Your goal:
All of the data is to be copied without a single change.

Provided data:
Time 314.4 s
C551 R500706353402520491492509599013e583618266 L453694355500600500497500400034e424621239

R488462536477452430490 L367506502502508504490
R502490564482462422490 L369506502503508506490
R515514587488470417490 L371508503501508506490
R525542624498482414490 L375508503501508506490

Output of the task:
Time 314.4 s
C551 R500706353402520491492509599013e583618266 L453694355500600500497500400034e424621239

R488462536477452430490 L367506502502508504490
R502490564482462422490 L369506502503508506490
R515514587488470417490 L371508503501508506490
R525542624498482414490 L375508503501508506490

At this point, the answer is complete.